Auf welche Weise wird die praktische Heiligung in uns bewirkt? Durch die Liebe Gottes, die durch, den Heiligen Geist in unsere Herzen ausgegossen ist. „Von dem Meinigen wird Er nehmen und euch verkündigen.“ Auf diese Weise wachsen wir in der Erkenntnis Gottes, da wir durch Seinen Geist mit Kraft ausgerüstet werden nach dem inwendigen Menschen, damit wir „mit allen Heiligen völlig zu erfassen vermögen, weiches die Breite und Länge und Tiefe und Höhe sei, und zu erkennen die die Erkenntnis übersteigende Liebe des Christus, dass wir erfüllt sein mögen zu der ganzen Fülle Gottes“ (Eph 3,18. 19).

Und während wir „mit aufgedecktem Angesicht die Herrlichkeit des Herrn anschauen, werden wir verwandelt nach demselben Bild von Herrlichkeit zu Herrlichkeit, als durch den Herrn, den Geist“ (2. Kor 3,18). „Und Ich heilige Mich selbst für sie“, sagte der Herr Jesus, „dass auch sie Geheiligte seien durch Wahrheit“ (Joh 17,19).
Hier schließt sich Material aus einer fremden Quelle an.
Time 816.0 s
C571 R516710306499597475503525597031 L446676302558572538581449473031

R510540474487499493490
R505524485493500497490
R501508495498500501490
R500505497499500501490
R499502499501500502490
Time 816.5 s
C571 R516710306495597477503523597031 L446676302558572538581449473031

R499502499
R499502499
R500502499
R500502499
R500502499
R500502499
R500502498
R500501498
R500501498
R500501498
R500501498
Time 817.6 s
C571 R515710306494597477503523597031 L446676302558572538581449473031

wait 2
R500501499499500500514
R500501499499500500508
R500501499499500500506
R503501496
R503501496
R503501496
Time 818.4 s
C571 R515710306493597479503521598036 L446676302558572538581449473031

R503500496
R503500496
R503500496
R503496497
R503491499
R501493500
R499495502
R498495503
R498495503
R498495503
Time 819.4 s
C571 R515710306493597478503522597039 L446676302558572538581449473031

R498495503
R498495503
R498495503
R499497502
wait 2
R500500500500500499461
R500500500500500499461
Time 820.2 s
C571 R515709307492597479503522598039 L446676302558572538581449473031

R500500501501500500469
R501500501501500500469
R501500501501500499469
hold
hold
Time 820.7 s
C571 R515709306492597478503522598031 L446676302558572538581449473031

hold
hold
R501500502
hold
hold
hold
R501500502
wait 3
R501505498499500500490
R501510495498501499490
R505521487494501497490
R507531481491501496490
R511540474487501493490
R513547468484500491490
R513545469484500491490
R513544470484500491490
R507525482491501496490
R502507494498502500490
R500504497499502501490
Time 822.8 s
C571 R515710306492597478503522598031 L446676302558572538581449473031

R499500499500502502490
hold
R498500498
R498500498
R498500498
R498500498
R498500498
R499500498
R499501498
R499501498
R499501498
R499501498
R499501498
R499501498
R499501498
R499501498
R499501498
Der Apostel schließt nun seinen Brief mit dem Wunsch, dass die Brüder für ihn beten möchten (Vers 25). Wiewohl er so reich begnadigt und so hoch bevorrechtet war, fühlte er dennoch das Bedürfnis nach der Fürbitte der Heiligen; wohl ein Beweis, wie tief er sich, seiner Abhängigkeit von Gott bewusst war. Er grüßt die Thessalonicher mit inniger Liebe und beschwört sie zugleich, dass sein Brief allen Heiligen vorgelesen werde (Verse 26 und 27). Das Herz des Apostels vergaß keinen von ihnen. Er wollte mit allen in Gemeinschaft sein, weil er sich mit allen verbunden fühlte. Und wenn er auf der einen Seite alle von Gott geoffenbarten Ratschlüsse schaute, so verlor er andrerseits keinen einzigen der Heiligen aus dem Auge. Herrlicher Beweis von Gottes allmächtiger Gnade im Herzen eines Menschen!